В чем мы сходились с отцом – так это в мысли, что я ни в коем случае не должна связывать свою жизнь с военным. Уж не знаю, чем руководствовался папа, а я… Я – банальным страхом.
– Пап, мне давно не шестнадцать, я знаю, что делаю. Тебе не стоит об этом беспокоиться, поверь.
– Вижу я, как ты знаешь! Не могла найти мужика, который на тебе хотя бы женится? – сплевывает.
– Что тебя удивляет? Ты всегда думал, что я – полное недоразумение, – усмехаюсь, не испытывая ни-че-го, кроме сожаления, что он так ничего и не понял. – Приляг. С тебя правда хватит нагрузки на первый раз.
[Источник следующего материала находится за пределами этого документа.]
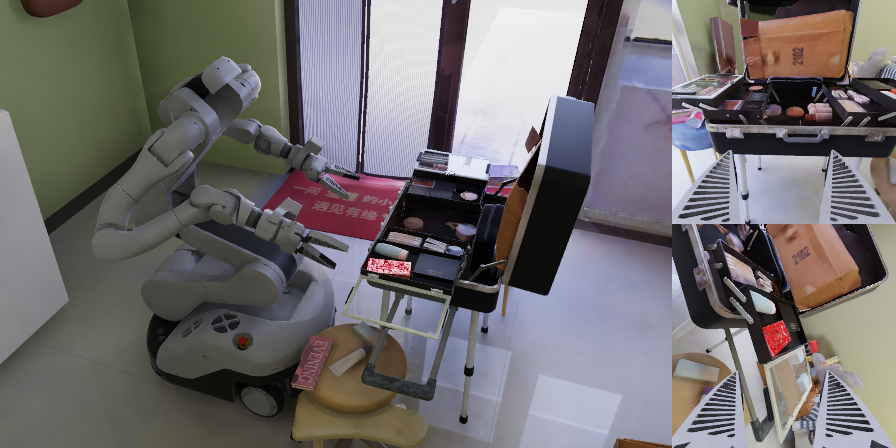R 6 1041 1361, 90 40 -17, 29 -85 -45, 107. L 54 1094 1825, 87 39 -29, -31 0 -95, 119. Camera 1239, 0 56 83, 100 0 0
– Никогда я такого не говорил, – сводит брови отец.
– Ты просто забыл. Да и ладно. Я тебя прощаю, пап. За все, – поворачиваюсь к окну, ощущая необычайно острую потребность в этих словах. Пусть они гораздо важнее мне самой, чем ему. Какая разница? Я не хочу тащить в свою новую жизнь обиду.
– Ну, ты меня тоже тогда извини. Мне-то откуда знать, как девку воспитывать, да? Может, и наломал где дров.